We viewed numerous instrument panels along the journey. Then over the funnel, writing our names in the fine silt that has already settled on the kiwi emblem, looking into the engine room, along the starboard gangways, climbing stairs that ran sideways rather than up or down, swimming all the way to the stern. From the stern you could look down and see the rocks below. By now our no-decompression time was almost up, so we turned and headed slowly back. Following the hand rails made it easy to find our ascent line, stopping to peer through port holes as we went.


As the buddy teams surfaced two by two, the smiling faces and exclamations such as ‘Wow,’ ‘Fantastic vis’ and ‘Awesome dive’, were the consistent expressions. It certainly left me with a big buzz. And the desire to come back the next day with my camera. Sunday brought even more of a pleasant surprise. A gentle southwest breeze meant a perfect flat, calm sea. This time we headed directly down, over the deck area at the bottom of the mooring line, onto the seabed below. With gauges flat on the bottom, she was sitting in 31m.


From there we swam up onto the deck and shone a torch around a huge hole in the deck floor from which could be seen several doorways and corridors leading off. Next we came across the bridge area, very enticing for those with appropriate training to enter this overhead environment through any of the surrounding windows or doors. In front of the bridge is a plaque acknowledging those who contributed the majority of the funds for the Tui project. You can enter the funnel and swim down into the engine room, or come out part way down through a hole.


Moving along, towards the stern, we pass winches, a rope ladder, more instrument panels and instruction notices. These were the things I just had to photograph now, while Tui is in her virgin state, about to begin a new life as a reef. Then to take photos in the same areas over the years, to see how the marine organisms gradually take over and find a home on her. A few fish are already gathering. To see her as she is now is beautiful.


I would urge all keen divers to come and take a look now, while she is still clean and intact. We are lucky to have such an accessible wreck within only a few hours’ drive for a lot of divers, and a few minutes’ boat ride from Tutukaka. She is a real contrast to the Rainbow Warrior (sunk in December 1987) with all her colourful decoration, and a good dive to try before heading down to the Marlborough Sounds to dive the Mikhail Lermontov (sunk in February 1986).
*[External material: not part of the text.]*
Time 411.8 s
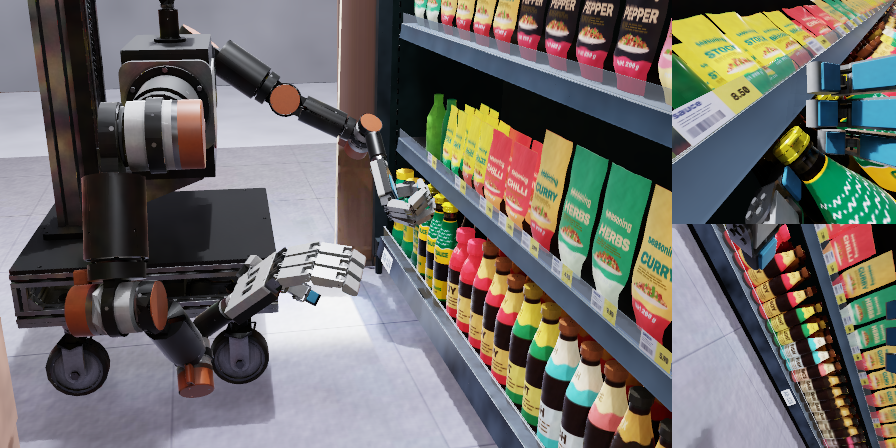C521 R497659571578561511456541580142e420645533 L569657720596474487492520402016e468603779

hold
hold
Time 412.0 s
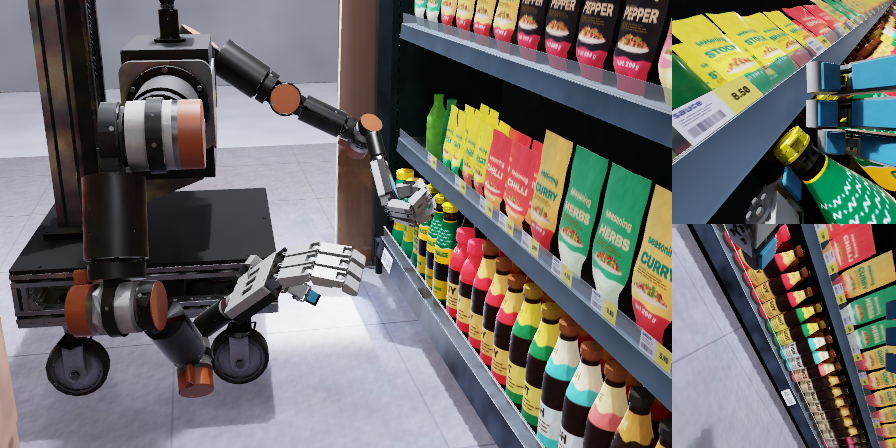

I would send out a plea that divers leave the Tui intact with all her structural items in place for all to enjoy. The Tui is certainly a dive which I will want to explore many times. In fact, I am heading back there soon and am lucky enough to be diving with someone who served on her with the Navy. If conditions are right, we will take torches, lines and reels and investigate some of the internal corridors. On the weekend we dived, conditions were near perfect and the diving was very comfortable. However, this is a wreck to be treated with respect and a degree of caution that applies to all deep and wreck dives. Divers should keep a close eye on their air and bottom time and not attempt penetration of the wreck without appropriate training. In conditions such as we had, this wreck provided a good dive for Advanced Deep and Wreck training dives. It could also be suitable for specialty training dives such as wreck, deep, enriched air, or photography, especially in combination with the nearby world-renowned Poor Knights Islands.


A few tips – plan your dives well, ensure you have an appropriate level of training and keep a close watch on air-remaining and no-deco time. Leave plenty of air for a slow ascent and three minute safety stop. Use the first dive as an orientation of the layout, and definitely take a torch. Enlist the experience of the local dive operators. Most of all, relax, enjoy this spectacular dive and have fun!